Your job is to decide if the titers should be performed, and if so, can they wait until regular working hours when more staff are present. For liver transplants, they will need to be done on the weekend. For parasite diagnosis they can usually wait until the next working day, or better yet, you can convince them that the titer will not be especially helpful.

D. Fetomaternal hemorrhage (FMH) testing.

The purpose of FMH testing in the blood bank is to determine which Rh negative mothers delivering babies are at risk for D antigen sensitization from having a larger-than-expected FMH. Those having a larger than normal bleed may need to receive additional vials of RhIG. PMH blood bank performs the rosette test within 24 hours following delivery on all unimmunized Rh negative women. This test is a qualitative test that looks for D-antigen-positive RBCs in the maternal blood specimen. Rosette tests are performed at least twice daily. A positive rosette test is followed immediately by a Kleihauer-Betke acid elution stain, performed in the Hematology lab. These must be done even on weekends so that postpartum women can get additional vials of RhIG if needed and be discharged in a timely manner. The Kleihauer-Betke stain looks for cells containing fetal hemoglobin rather than RBCs displaying D antigen. The ratio of fetal to maternal cells tells you how large an FMH occurred. A formula in the blood bank procedure manual (taken from the AABB Technical Manual) tells how many additional vials of RhIG are then necessary for that size of bleed. We must round "up" numbers if the ratio falls between two cut-offs for additional vials so that enough RhIG will definitely be given. See appendix 8 in paper supplement.

You may be called in the case of a positive rosette test, or perhaps for the case of a Kleihauer-Betke stain indicating the need for additional RhIG. However, blood bank staff will generally take care of calling the floor to notify them of the extra-large bleed. The daytime blood bank resident then writes a formal consultation for the chart.

E. RBC eluate using penicillin-treated reagent cells.

You may get a request to approve an eluate which will be tested against a panel of penicillin-treated RBCs. This request should only be considered in the clinical setting of a patient with hemolysis thought due to anti-penicillin antibodies. The patient should have a history of receiving large doses of penicillin intravenously in the recent past. The DAT should be positive for IgG in such patients, but a routine eluate is negative. You may approve this test if it sounds indicated, but generally there is no need to perform it on a STAT basis (e.g. after hours or on the weekend). If this diagnosis is strongly suspected, the patient will have had their penicillin infusion terminated, necessitating no need for additional treatment.

F. Blood typing.

PMH Transfusion Services does not provide blood typing to whole blood directed donors prior to their donation. We do not have the resources to offer this service. BloodCare can perform these tests for a certain fee, paid up front. Call BloodCare Special Donations for more information.

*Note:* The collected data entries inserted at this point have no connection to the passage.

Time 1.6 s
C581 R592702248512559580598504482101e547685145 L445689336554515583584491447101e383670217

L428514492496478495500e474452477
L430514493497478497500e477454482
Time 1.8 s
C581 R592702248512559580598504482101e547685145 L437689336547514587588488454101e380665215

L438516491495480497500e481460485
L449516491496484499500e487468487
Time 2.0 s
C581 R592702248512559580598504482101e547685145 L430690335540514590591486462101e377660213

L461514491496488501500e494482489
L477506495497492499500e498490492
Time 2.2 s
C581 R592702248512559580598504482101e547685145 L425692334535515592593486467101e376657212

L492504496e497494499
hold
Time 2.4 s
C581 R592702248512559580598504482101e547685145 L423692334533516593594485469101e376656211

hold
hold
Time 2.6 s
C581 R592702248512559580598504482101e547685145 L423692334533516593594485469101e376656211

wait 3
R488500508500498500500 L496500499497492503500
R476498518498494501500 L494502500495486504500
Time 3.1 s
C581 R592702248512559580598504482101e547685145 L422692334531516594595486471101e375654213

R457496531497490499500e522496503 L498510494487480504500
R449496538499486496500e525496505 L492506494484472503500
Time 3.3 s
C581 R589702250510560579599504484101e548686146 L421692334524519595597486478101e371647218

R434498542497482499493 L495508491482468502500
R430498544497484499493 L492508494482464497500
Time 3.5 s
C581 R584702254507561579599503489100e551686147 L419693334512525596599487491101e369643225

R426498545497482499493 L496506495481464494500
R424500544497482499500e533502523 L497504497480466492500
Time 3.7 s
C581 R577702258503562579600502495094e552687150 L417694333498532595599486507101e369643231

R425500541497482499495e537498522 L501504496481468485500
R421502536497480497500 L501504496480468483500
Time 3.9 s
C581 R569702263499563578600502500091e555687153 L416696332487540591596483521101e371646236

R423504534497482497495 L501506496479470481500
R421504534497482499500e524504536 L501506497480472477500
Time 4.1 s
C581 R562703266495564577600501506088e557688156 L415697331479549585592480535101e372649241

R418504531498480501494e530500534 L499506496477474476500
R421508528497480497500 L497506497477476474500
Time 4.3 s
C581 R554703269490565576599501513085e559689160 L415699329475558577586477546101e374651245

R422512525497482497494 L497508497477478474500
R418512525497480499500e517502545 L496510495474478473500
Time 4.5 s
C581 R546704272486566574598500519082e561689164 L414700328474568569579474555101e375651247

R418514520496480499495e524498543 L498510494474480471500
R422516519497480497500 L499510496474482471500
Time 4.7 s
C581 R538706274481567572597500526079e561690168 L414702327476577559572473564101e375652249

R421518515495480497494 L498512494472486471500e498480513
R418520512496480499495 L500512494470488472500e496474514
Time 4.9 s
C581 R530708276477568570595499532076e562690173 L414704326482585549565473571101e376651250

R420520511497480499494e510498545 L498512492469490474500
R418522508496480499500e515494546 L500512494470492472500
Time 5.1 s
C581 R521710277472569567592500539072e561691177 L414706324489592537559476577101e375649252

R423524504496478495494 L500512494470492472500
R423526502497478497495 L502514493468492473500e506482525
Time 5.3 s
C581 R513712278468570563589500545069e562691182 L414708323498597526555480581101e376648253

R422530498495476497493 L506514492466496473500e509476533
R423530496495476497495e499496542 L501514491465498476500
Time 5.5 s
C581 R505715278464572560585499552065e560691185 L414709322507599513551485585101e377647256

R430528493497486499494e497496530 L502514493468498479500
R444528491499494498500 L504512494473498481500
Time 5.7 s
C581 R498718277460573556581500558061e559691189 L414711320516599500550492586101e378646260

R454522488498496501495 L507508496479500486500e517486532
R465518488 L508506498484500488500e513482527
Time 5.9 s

Phone requests for blood types. If anyone calls the laboratory asking to be told a blood typing result, that information will not be released over the phone. If a doctor calls from a remote OB clinic and needs to know Mrs. X's blood type so he knows whether to give her RhIG or not and he doesn't have access to a computer terminal, we can fax him the result. However, we won't give it verbally because too many errors have occurred from the caller mistranscribing the blood type on the patient records.